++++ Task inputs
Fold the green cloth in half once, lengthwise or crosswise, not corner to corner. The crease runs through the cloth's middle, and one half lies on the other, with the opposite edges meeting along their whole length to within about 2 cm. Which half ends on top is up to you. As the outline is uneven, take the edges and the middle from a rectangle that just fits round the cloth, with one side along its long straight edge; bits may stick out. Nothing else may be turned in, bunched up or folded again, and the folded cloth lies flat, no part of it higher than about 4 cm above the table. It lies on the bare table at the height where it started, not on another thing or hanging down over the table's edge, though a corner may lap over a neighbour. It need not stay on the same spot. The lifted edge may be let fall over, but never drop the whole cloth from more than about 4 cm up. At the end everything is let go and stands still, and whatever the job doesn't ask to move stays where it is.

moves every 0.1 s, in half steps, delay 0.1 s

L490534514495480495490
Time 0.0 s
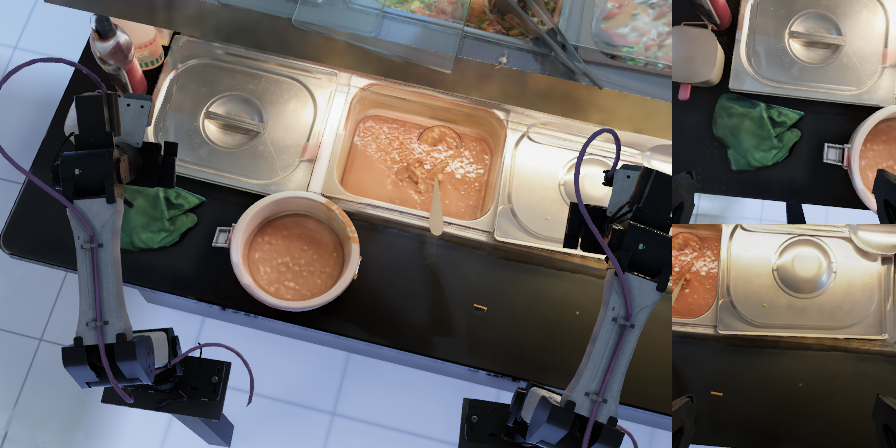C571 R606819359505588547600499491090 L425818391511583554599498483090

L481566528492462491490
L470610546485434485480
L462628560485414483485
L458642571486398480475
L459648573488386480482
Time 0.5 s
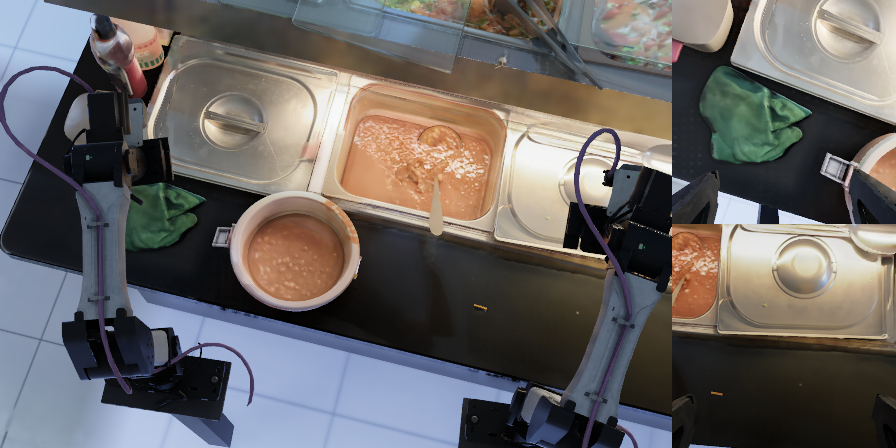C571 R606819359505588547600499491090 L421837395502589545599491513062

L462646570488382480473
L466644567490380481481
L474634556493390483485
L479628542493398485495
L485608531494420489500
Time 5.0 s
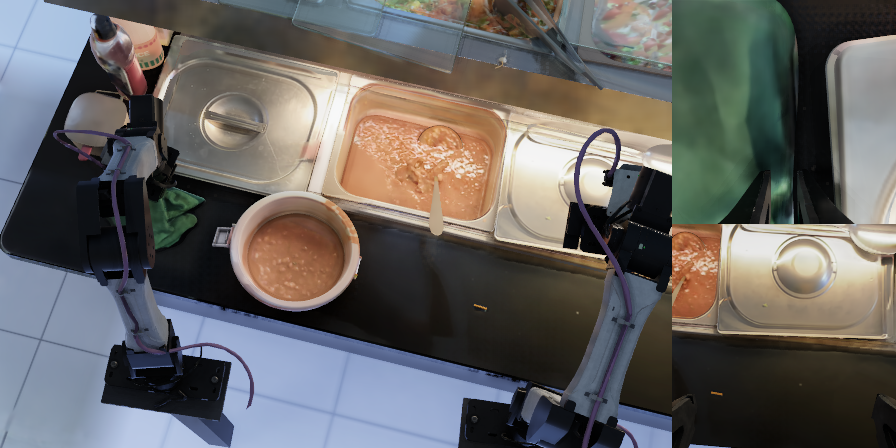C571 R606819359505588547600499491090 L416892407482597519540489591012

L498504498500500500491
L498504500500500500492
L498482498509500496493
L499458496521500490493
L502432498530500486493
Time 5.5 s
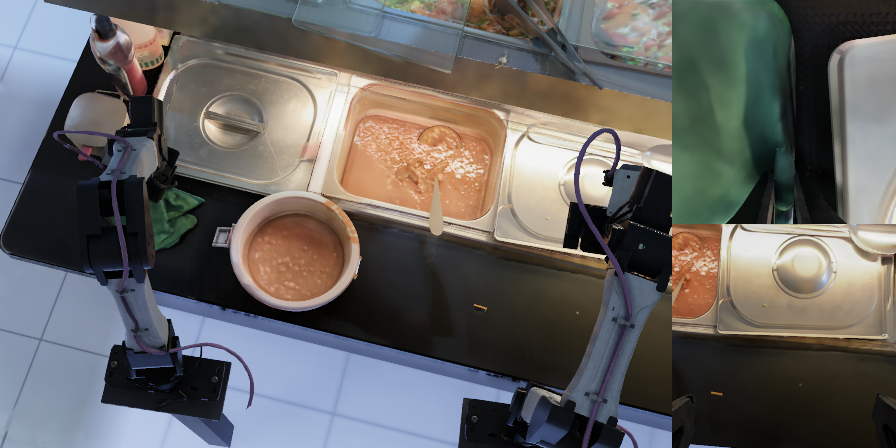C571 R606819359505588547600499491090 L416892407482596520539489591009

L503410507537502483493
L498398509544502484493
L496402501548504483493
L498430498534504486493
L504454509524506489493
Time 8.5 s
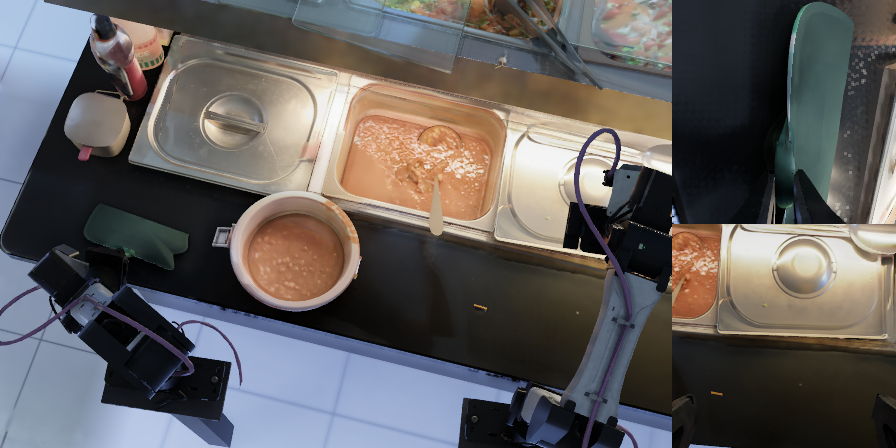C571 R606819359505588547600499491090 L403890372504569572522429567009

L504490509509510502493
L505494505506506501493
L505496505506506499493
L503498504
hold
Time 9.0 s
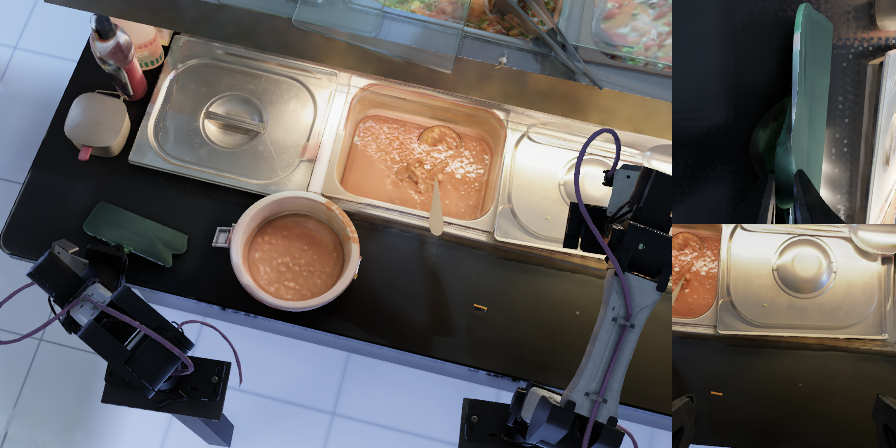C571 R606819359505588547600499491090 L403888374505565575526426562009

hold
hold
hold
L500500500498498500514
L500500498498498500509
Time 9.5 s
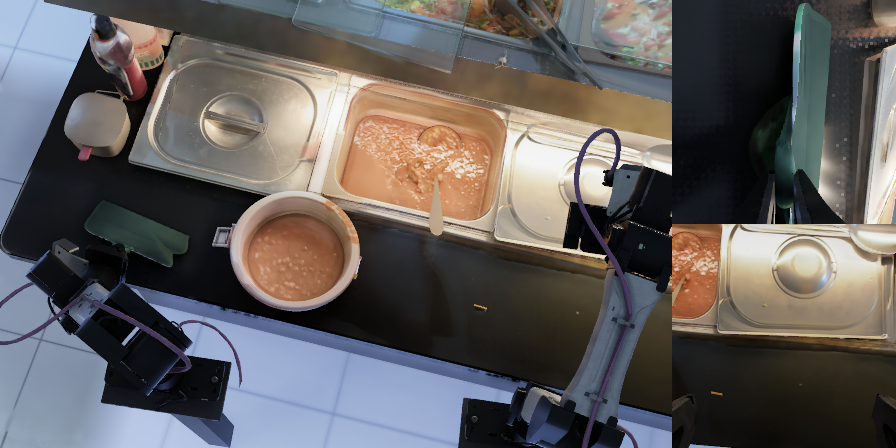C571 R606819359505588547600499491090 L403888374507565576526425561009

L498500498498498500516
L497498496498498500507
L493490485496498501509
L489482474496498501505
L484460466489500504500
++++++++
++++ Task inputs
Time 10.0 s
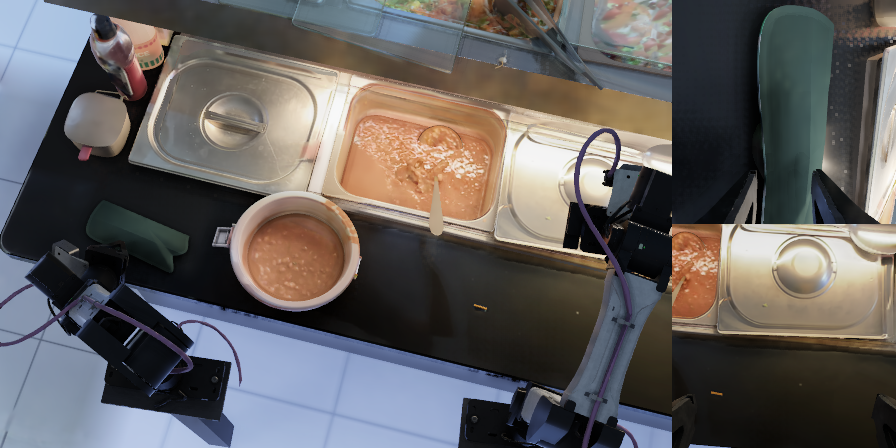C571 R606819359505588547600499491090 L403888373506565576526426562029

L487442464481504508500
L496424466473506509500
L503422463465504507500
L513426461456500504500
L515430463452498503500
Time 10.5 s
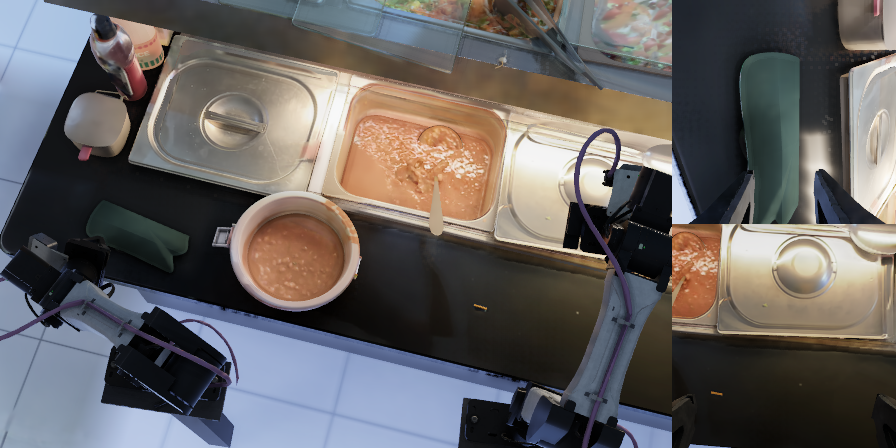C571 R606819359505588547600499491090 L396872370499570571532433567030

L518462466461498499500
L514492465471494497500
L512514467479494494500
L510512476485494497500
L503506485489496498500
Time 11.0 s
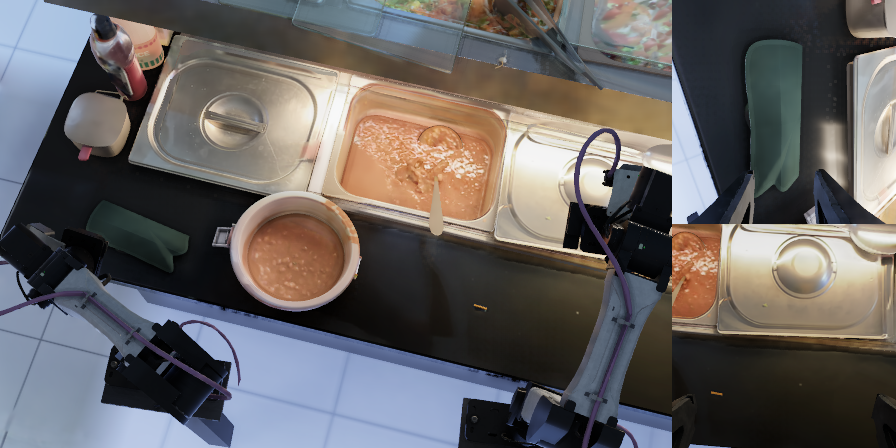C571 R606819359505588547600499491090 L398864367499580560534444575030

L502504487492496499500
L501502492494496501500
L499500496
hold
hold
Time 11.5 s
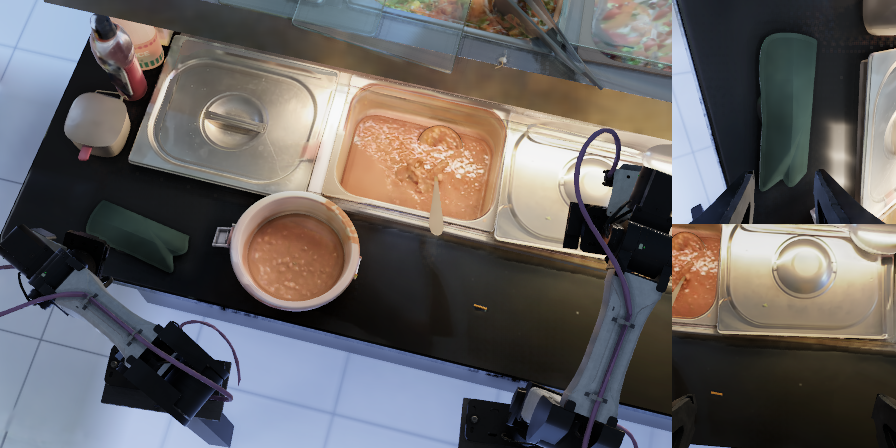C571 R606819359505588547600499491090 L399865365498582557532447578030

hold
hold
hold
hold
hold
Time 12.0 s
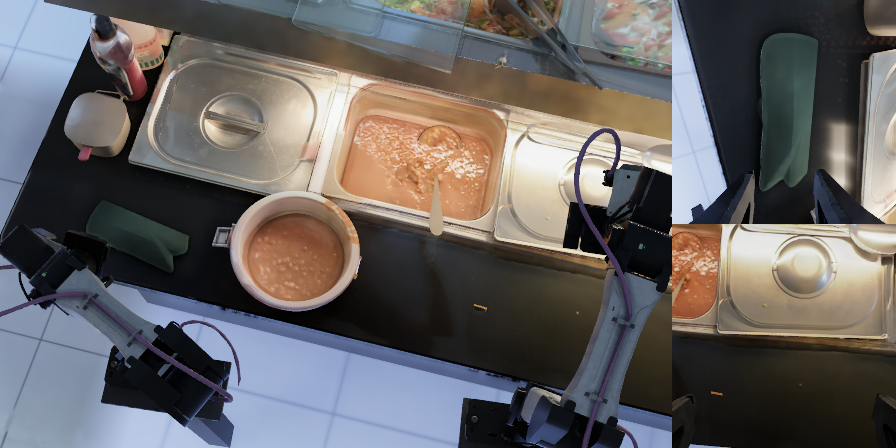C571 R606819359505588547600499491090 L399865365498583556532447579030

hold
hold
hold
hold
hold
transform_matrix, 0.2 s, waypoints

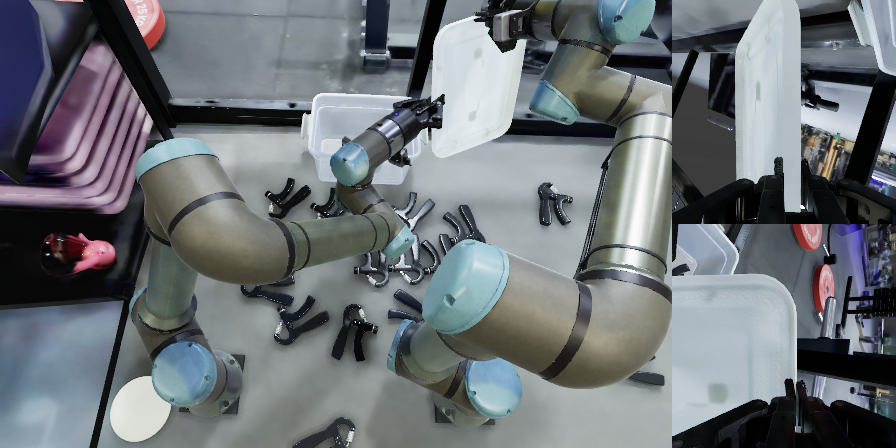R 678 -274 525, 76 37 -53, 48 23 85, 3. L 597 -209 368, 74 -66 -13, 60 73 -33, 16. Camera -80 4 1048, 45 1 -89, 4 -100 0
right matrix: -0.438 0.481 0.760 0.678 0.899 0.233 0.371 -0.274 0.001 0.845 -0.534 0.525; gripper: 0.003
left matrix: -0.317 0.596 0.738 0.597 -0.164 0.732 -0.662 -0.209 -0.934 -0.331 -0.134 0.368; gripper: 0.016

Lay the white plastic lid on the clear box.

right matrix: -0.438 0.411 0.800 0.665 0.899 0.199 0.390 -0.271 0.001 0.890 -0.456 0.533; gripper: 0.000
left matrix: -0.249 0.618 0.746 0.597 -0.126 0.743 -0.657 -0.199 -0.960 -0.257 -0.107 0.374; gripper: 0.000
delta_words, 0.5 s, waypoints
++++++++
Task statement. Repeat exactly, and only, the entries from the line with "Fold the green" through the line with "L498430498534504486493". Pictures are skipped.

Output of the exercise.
Fold the green cloth in half once, lengthwise or crosswise, not corner to corner. The crease runs through the cloth's middle, and one half lies on the other, with the opposite edges meeting along their whole length to within about 2 cm. Which half ends on top is up to you. As the outline is uneven, take the edges and the middle from a rectangle that just fits round the cloth, with one side along its long straight edge; bits may stick out. Nothing else may be turned in, bunched up or folded again, and the folded cloth lies flat, no part of it higher than about 4 cm above the table. It lies on the bare table at the height where it started, not on another thing or hanging down over the table's edge, though a corner may lap over a neighbour. It need not stay on the same spot. The lifted edge may be let fall over, but never drop the whole cloth from more than about 4 cm up. At the end everything is let go and stands still, and whatever the job doesn't ask to move stays where it is.

moves every 0.1 s, in half steps, delay 0.1 s

L490534514495480495490
Time 0.0 s
C571 R606819359505588547600499491090 L425818391511583554599498483090

L481566528492462491490
L470610546485434485480
L462628560485414483485
L458642571486398480475
L459648573488386480482
Time 0.5 s
C571 R606819359505588547600499491090 L421837395502589545599491513062

L462646570488382480473
L466644567490380481481
L474634556493390483485
L479628542493398485495
L485608531494420489500
Time 5.0 s
C571 R606819359505588547600499491090 L416892407482597519540489591012

L498504498500500500491
L498504500500500500492
L498482498509500496493
L499458496521500490493
L502432498530500486493
Time 5.5 s
C571 R606819359505588547600499491090 L416892407482596520539489591009

L503410507537502483493
L498398509544502484493
L496402501548504483493
L498430498534504486493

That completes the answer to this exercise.